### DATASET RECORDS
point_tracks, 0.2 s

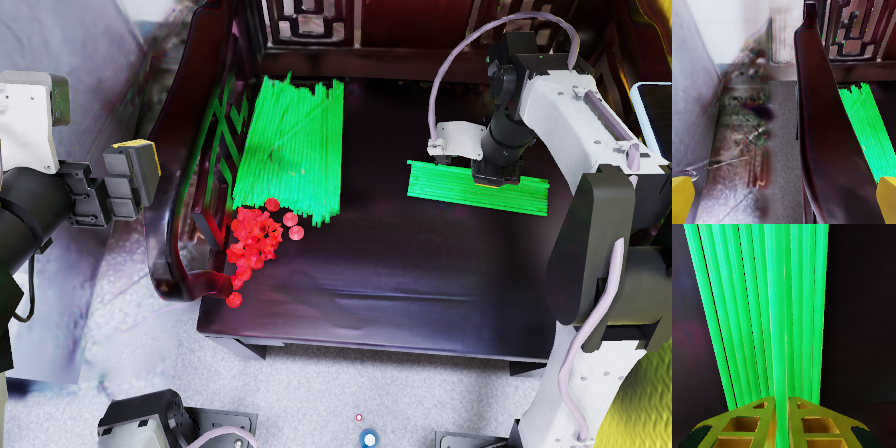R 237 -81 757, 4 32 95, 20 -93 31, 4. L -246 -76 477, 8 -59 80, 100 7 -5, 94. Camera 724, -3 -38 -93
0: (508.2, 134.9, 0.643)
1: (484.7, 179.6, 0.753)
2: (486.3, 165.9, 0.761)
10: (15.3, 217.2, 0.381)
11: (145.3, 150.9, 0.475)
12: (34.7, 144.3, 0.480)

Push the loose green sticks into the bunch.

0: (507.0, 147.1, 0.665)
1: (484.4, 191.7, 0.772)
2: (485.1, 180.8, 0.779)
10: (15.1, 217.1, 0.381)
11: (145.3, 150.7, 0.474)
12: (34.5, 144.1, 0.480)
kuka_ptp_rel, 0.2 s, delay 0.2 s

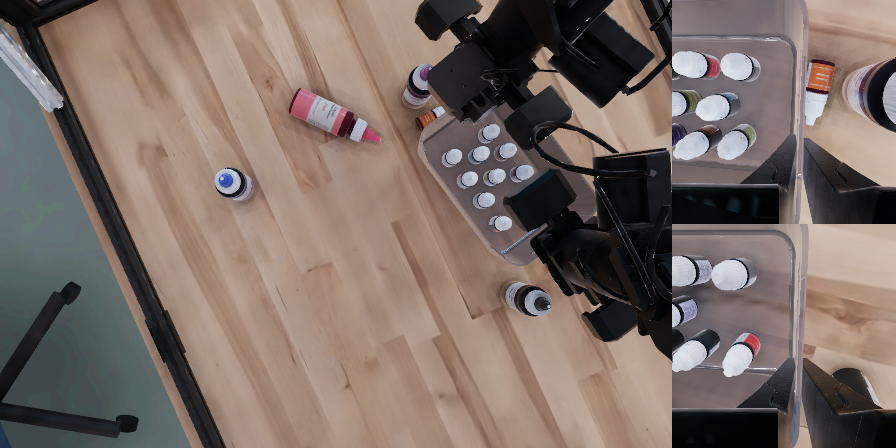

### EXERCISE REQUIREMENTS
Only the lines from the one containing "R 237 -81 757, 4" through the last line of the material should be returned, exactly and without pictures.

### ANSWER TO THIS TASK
R 237 -81 757, 4 32 95, 20 -93 31, 4. L -246 -76 477, 8 -59 80, 100 7 -5, 94. Camera 724, -3 -38 -93
0: (508.2, 134.9, 0.643)
1: (484.7, 179.6, 0.753)
2: (486.3, 165.9, 0.761)
10: (15.3, 217.2, 0.381)
11: (145.3, 150.9, 0.475)
12: (34.7, 144.3, 0.480)

Push the loose green sticks into the bunch.

0: (507.0, 147.1, 0.665)
1: (484.4, 191.7, 0.772)
2: (485.1, 180.8, 0.779)
10: (15.1, 217.1, 0.381)
11: (145.3, 150.7, 0.474)
12: (34.5, 144.1, 0.480)
kuka_ptp_rel, 0.2 s, delay 0.2 s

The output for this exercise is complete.